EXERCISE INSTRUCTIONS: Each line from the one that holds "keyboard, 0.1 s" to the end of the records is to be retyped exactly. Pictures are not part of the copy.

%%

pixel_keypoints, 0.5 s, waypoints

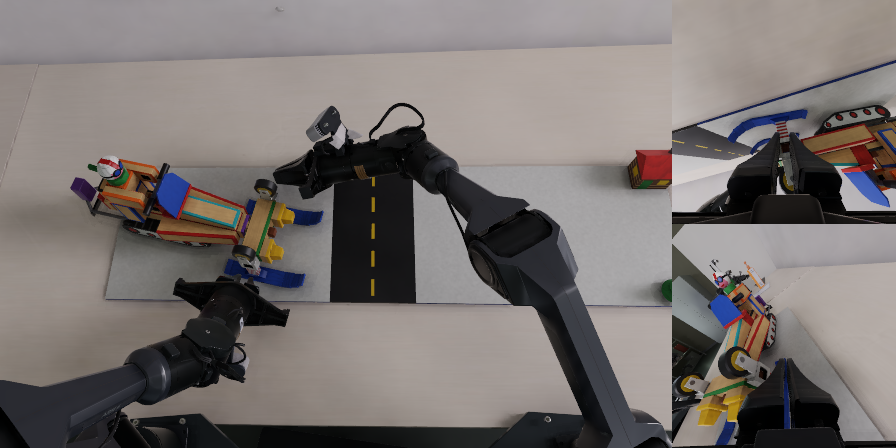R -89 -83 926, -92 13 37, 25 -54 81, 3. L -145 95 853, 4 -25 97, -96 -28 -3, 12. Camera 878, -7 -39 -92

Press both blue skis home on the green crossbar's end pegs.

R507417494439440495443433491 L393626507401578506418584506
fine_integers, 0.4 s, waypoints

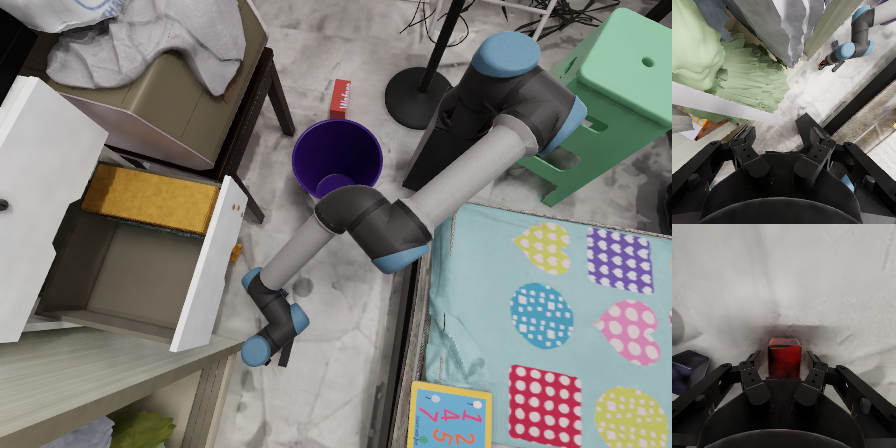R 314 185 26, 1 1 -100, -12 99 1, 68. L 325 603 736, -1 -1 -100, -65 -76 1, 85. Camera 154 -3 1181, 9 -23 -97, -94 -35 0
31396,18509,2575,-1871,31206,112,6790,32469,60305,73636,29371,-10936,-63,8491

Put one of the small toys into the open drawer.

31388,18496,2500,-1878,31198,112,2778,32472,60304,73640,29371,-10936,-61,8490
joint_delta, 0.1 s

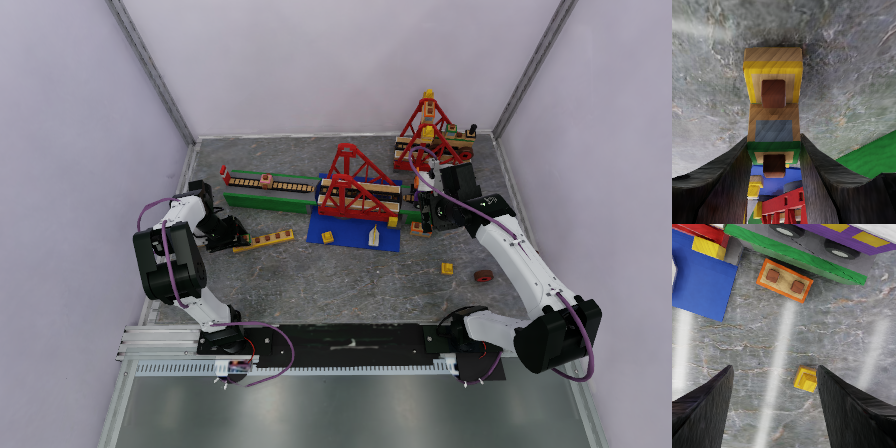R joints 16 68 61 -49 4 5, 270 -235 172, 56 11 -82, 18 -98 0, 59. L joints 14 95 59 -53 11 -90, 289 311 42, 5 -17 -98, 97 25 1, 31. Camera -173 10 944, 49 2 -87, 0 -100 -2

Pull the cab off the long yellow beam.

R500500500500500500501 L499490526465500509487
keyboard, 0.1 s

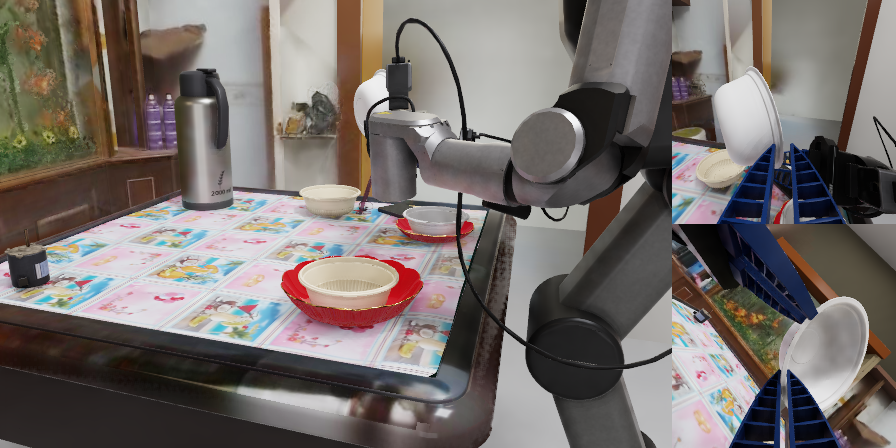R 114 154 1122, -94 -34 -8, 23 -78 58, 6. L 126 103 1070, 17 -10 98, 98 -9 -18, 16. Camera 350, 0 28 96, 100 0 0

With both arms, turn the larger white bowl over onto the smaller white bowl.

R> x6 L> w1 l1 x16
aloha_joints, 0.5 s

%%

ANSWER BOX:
keyboard, 0.1 s

R 114 154 1122, -94 -34 -8, 23 -78 58, 6. L 126 103 1070, 17 -10 98, 98 -9 -18, 16. Camera 350, 0 28 96, 100 0 0

With both arms, turn the larger white bowl over onto the smaller white bowl.

R> x6 L> w1 l1 x16
aloha_joints, 0.5 s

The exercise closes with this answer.